Quelle est la recette qui a conduit à la réussite de ce programme ?
L'UE a voulu que les autorités nigériennes, à travers la Haute Autorité à la Consolidation de la Paix, s'approprient le programme. L'UE a renoncé à sa visibilité sur le terrain pour mettre en avant le Gouvernement, de manière à montrer aux populations l'intérêt de l'Etat pour leur sort et renforcer sa crédibilité. Nous pilotons donc ce programme pour lequel nous avons fixé les grandes orientations et indiqué les zones prioritaires d'intervention.
Quelles sont, selon vous, les composantes qui ont été les plus pertinentes ou qui ont eu le plus d'impact ?
Le programme obéit à l'approche transversale, qui nous permet de toucher à tous les domaines : formation (petits métiers), sécurité (renseignement humain, sensibilisation), éducation (cantines scolaires), sécurité alimentaire (Banques céréalières). Les populations plébiscitent les interventions socioéconomiques, activités génératrices de revenus et travaux à haute intensité de main d'œuvre, qui renforcent tout à la fois la résilience des communautés et rappellent que l'Etat est là pour les populations. Les actions de sensibilisation et de formation aussi ont été bien appréciées, elles concernent les jeunes, filles et garçons. L'impact des actions de renforcement de la décentralisation ne se voit pas tout de suite mais, à long terme, elles donneront à ces nouvelles entités administratives le ''know how'' pour formuler des Plans de Développement Communaux (PDC) réalistes, et faciliter la mise en œuvre, par ces collectivités, de projets plus ambitieux au profit de ces communautés.
Monsieur le président, comment envisagez-vous l'avenir ?

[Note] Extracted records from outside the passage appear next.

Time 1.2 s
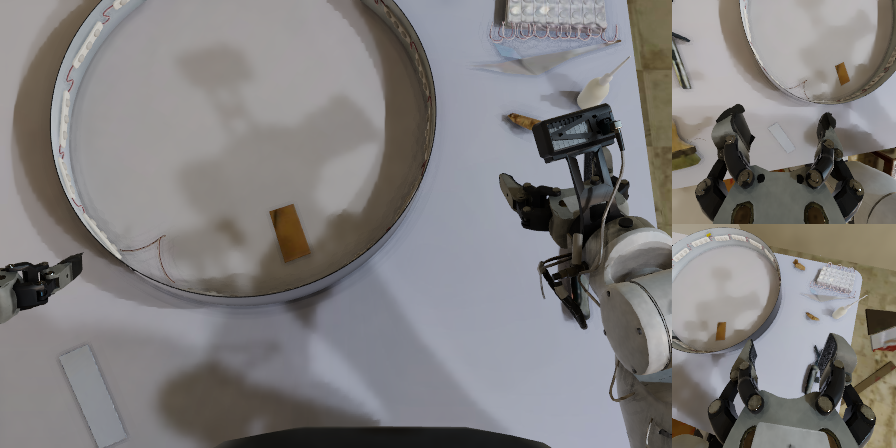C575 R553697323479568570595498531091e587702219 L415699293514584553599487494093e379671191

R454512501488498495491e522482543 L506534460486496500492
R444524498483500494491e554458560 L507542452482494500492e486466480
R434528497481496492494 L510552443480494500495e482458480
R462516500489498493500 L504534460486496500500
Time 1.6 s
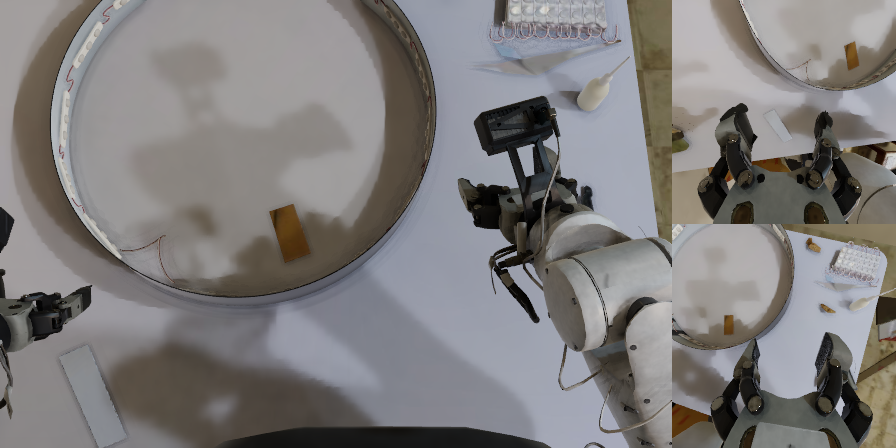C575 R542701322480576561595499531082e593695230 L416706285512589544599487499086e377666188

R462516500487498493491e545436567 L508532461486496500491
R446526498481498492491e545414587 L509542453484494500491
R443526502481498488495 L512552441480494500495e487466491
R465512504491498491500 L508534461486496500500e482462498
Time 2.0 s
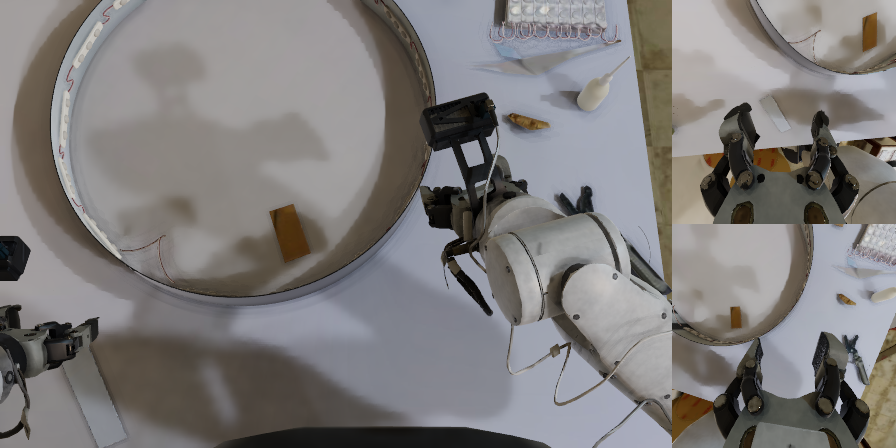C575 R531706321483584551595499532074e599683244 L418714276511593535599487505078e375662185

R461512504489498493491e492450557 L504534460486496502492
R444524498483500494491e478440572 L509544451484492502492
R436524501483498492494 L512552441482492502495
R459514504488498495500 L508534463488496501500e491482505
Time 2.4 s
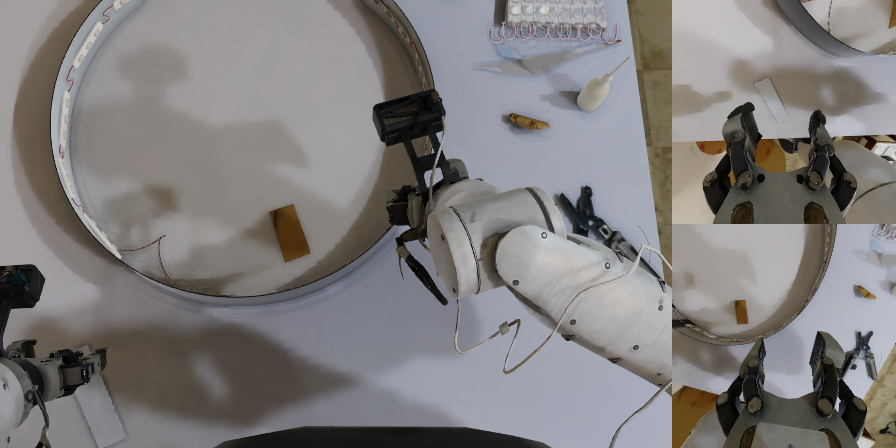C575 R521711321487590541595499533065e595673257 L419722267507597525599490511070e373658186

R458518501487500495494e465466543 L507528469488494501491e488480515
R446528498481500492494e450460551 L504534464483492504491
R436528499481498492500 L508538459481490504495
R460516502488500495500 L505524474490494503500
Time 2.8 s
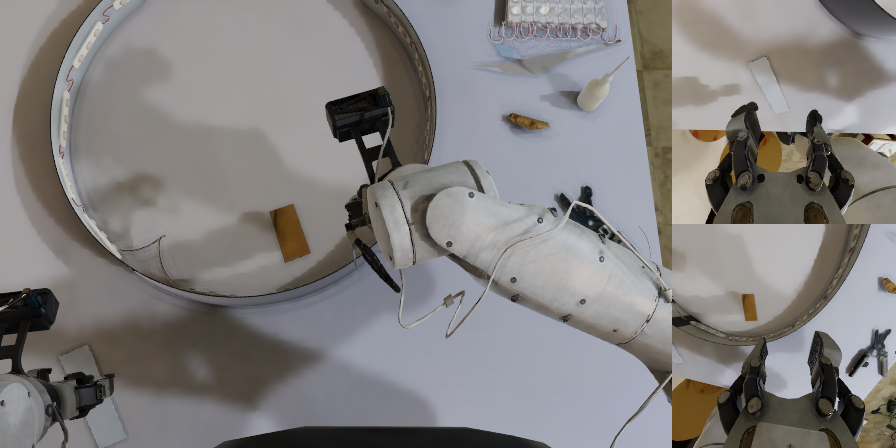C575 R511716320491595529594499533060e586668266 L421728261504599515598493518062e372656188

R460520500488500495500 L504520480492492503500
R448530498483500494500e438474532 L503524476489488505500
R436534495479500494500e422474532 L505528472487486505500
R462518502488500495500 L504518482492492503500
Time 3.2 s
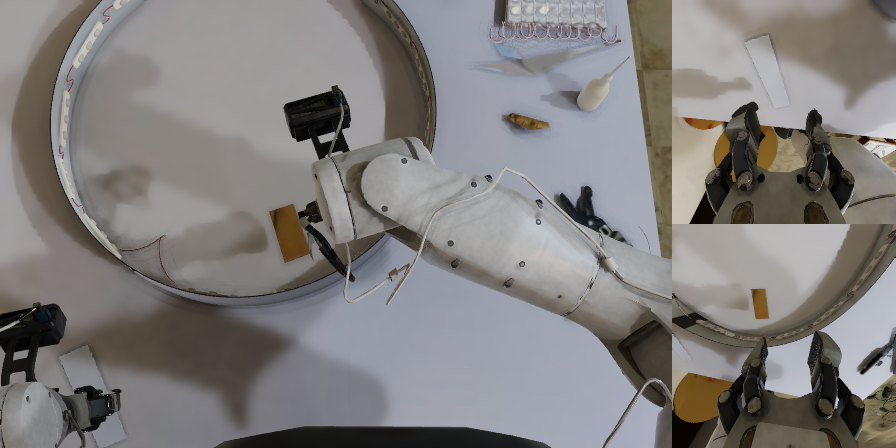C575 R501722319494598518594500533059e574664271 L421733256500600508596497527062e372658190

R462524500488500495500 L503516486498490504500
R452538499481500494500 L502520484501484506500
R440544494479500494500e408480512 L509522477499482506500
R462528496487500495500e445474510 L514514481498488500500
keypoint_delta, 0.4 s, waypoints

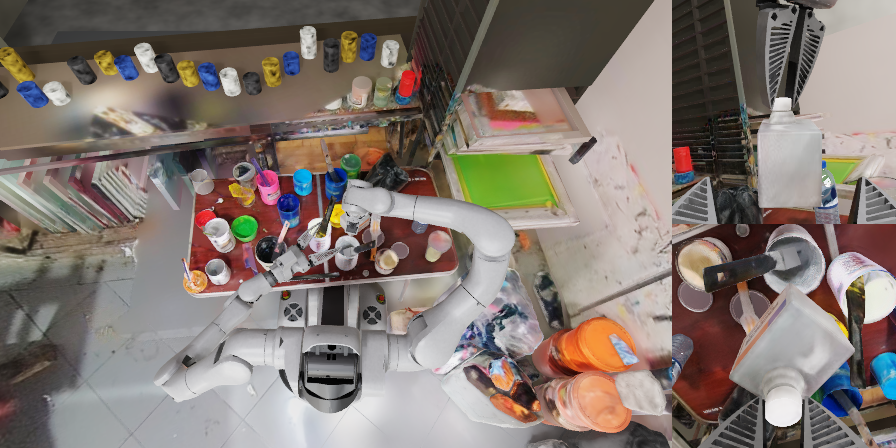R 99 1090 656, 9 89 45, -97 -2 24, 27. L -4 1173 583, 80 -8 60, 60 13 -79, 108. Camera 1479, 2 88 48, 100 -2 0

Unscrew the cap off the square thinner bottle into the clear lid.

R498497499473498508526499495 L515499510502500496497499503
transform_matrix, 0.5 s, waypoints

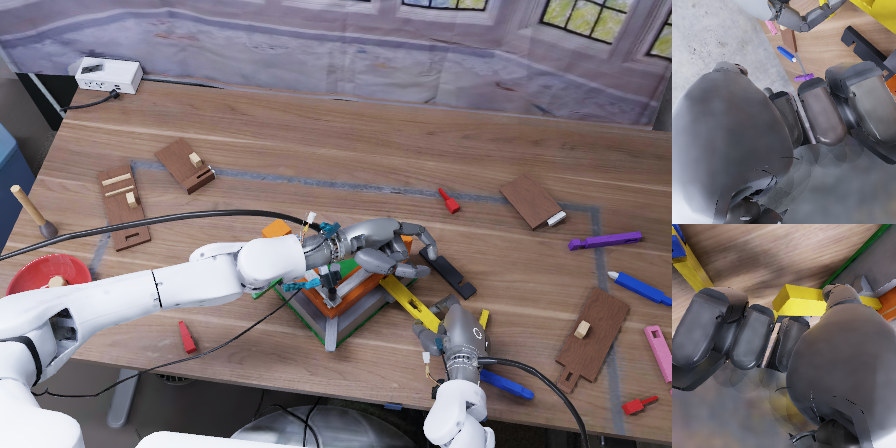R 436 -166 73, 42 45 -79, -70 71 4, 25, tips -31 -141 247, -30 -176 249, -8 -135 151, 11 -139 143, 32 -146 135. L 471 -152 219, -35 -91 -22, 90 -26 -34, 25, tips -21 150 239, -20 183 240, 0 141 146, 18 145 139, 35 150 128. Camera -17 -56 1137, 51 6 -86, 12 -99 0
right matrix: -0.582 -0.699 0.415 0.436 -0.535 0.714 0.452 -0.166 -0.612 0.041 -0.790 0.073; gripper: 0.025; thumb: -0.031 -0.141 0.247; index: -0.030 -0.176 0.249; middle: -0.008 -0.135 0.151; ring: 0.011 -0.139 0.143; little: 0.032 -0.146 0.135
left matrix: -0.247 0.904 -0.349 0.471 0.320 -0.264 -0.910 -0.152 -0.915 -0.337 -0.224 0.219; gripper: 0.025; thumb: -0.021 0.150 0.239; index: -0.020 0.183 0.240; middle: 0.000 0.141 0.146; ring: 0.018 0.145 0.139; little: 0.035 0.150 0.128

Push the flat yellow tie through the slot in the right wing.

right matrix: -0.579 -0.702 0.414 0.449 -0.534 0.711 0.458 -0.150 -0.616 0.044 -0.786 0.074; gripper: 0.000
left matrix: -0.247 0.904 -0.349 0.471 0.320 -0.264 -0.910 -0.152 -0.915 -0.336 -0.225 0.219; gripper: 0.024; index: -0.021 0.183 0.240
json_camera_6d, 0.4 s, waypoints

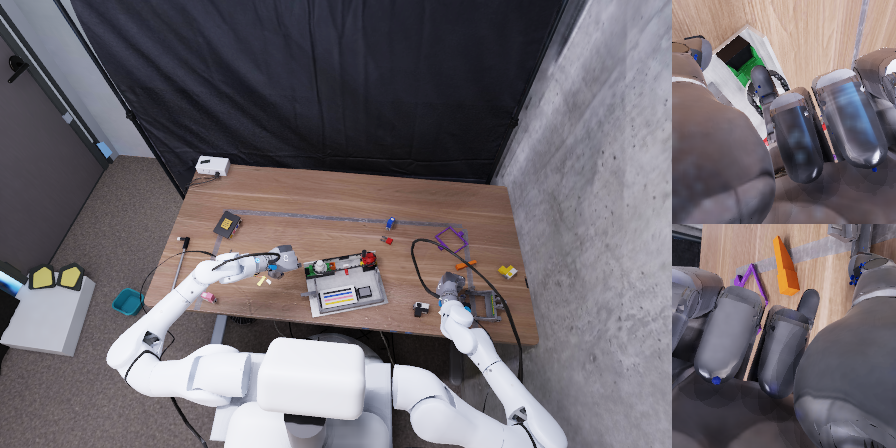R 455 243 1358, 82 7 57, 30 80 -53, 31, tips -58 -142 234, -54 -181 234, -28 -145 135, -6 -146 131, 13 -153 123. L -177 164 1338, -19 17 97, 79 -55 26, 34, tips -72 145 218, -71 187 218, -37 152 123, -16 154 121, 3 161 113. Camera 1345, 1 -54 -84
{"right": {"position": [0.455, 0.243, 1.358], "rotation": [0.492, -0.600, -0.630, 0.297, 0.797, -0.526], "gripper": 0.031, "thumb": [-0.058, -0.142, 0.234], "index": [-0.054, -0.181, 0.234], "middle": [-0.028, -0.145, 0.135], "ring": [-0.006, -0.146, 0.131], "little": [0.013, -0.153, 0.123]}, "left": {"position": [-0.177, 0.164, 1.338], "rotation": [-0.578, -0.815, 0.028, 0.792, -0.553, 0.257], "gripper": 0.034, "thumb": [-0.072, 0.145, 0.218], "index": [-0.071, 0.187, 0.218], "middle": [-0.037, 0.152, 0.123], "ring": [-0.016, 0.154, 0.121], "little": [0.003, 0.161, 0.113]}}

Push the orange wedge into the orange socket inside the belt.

Pour ce qui est de l'Instrument de Stabilité, il faut continuer à renforcer l'implication des collectivités territoriales - mairies et conseils régionaux - dans son pilotage. Pour ce qui est de la sécurité en général, je pense que le pire est derrière nous. Nous avons eu une phase de combat et de stabilisation. Nous devons entrer rapidement dans une phase de reconstruction, notamment au profit des deux régions les plus affectées ces derniers temps : Diffa et Tillabéry. Pour forcer le trait, il faut dire que nous aurons besoin de lancer, dans les prochains mois, deux grands projets, ''deux petits projets Marshal''», l'un pour réorganiser l'économie de la zone de Diffa, trop dépendante du Nigeria (poisson, poivron), et l'autre pour s'attaquer aux causes structurelles de l'insécurité dans le Nord Tillabéry par un investissement massif dans les infrastructure pastorales.